The decisions about whether to rent space and accept money from the questionable event organizers is up to the organization’s members, but ICCA refuses to associate with any of them, denying potentially illegitimate organizers access to the association database and refusing to count any of their meetings in its annual statistics reports.

In 2017, Laskowski-Jones joined forces with her peers in a collaborative, International Academy of Nursing Editors (INANE), with the goal of warning readers of their respective journals about shady conferences and academic journals. “We all banded together,” Laskowski-Jones said. “Whenever it fit in with our publication schedules, we did our best to inform our audiences.”

Laskowski-Jones thinks that the conference industry should make the predatory issue a top priority. “People should understand the risks,” she said. “And perhaps there is an opportunity to create some sort of seal of approval with a vetting process that can demonstrate the legitimacy of an organizer.”
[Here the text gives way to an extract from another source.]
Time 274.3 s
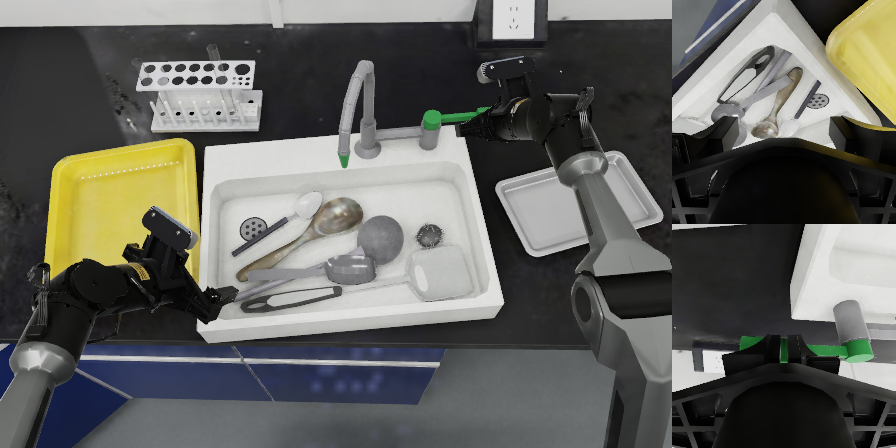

For RSC members, Quine is working on a set of guidelines to help them spot potentially fake or predatory conferences. “We’ve had to start using phishing scam warnings online and in speaker communications, which is a shame because it detracts from the positive messaging on our sites,” she said. “But it means that our customers are gradually becoming more aware of the problem.”

Raising awareness has a ripple effect. “If conference organizers start taking steps towards proactively educating their communities about fake meetings and how to avoid them, we won’t just be protecting our businesses,” Quine said. “We’ll be protecting our customers too and generating goodwill and brand loyalty.”

As legitimate organizations work to generate goodwill, shady companies will likely continue to work to generate revenue. “This is a lucrative industry,” Laskowski-Jones said. “The biggest threat to the existence of these predatory companies is that people won’t attend or won’t submit their research. We should all look for opportunities to cut off the supply.”